「昔のセッちゃんは泣き虫さんなところはあったけど、僕をそんな死んだ魚のような目でシーイングすることは、そんなにはナッシングだったのにッ!?モア乙女だったさ。乙女チックがノンストップッ!!リメンバーだよねセッちゃん!あの輝けるバラ色のデイズをッ!!」
「バラ色のデイズってなんですか?まさか二人がその、……もしかして恋び」
「ストーーーーーーーーーーーーップ!千景ちゃんそこまでよ!」
ひかるにかけられた呪いを解くために、癒し天使のセラが空回りしながらも奔放するラブコメシリーズの第四弾。今回は、長編というよりは、短編集風味の一冊でしたね。
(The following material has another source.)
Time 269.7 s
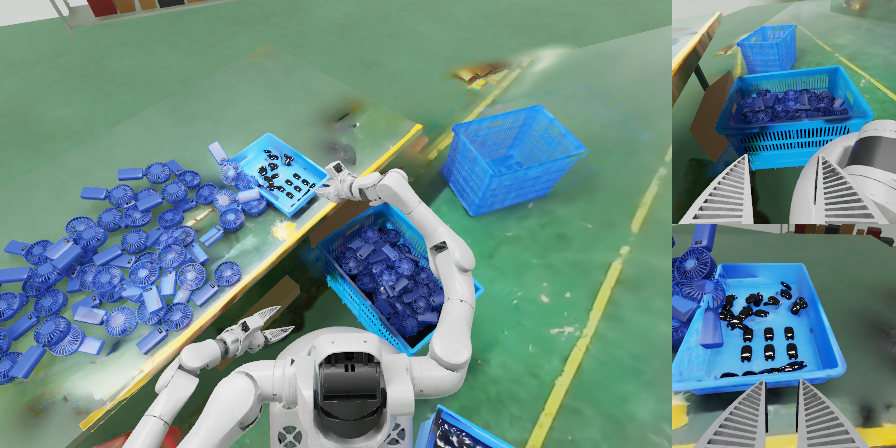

プロローグの進路相談で、三人がそれぞれ「将来なりたいもの」をあげていくところも、思わず、へにゃっと力が抜けてしまうものがありましたが、そんな力の抜け具合が、どの話にもあって、とても微笑ましく、とても温かかったです。収録されている物語は、以下の六つ。
- 福引で当たった銭湯に皆でいく「せんとう開始」
- 飼い犬しばの大冒険を描く「破壊神黙示録 ~冬休み増刊号~」
- クリスマスの家族パーティの模様を描く「思い出のクリスマス」
- 大掃除で皆が疲れてるとき、イデルがお買い物に向かう「はじめてのおつかい」
- 誰が一番縁起のいい初夢を見るかという勝負が意外な方向に向かう「初夢ランナウェイ」
- アルバイトしたいと言い出したイデルが、接客業にチャレンジする「働けイデルちゃん」
どれもこれも、優しさに包まれたお話ばかりで、とても良かったけど、個人的に好きな話は、「破壊神黙示録」と「はじめてのおつかい」かな。
普段から大きな事を言ってるしばだけど(もちろん、犬の言葉なので誰にも伝わってない)、実は態度ほどに傍若無人な心を持ってなくて、迷子な女の子の面倒を見てるうちに、自分が迷子だったことに気づいて、寂しくなっちゃうところとか、イデルを思うところとか、可愛いところもあって。でも素直じゃなくて。こんな素敵なツンデレ犬がいたら嬉しくなっちゃうよ。
「はじめてのおつかい」と「働けイデルちゃん」では、イデル中心のお話なんですが、カルマたち悪魔が、イデルに気づかれないよう手助けするところに、思わず笑ってしまう健気さを感じました。はじめは気づかないイデルだけど、だんだんと助けてくれる存在を感じて、感謝の気持ちをみせるところがとてもいいです。
カルマとしても、先が短いイデルの望みは叶えたいと思いながら、でもどうせ先が短いなら、バイトよりもひかるたちとすごす時間を持ったほうが、みたいな葛藤があって、ついついイデルに意地悪しちゃうんだけど、最後には、彼女の力になってあげるんだから、まったく損な役回りだ。
おかげでイデルの秘密は秘密でなくなってしまったけど、さて、これでひかるたちはどういう道を選ぶんだろう。最終巻となる次作がとても楽しみです。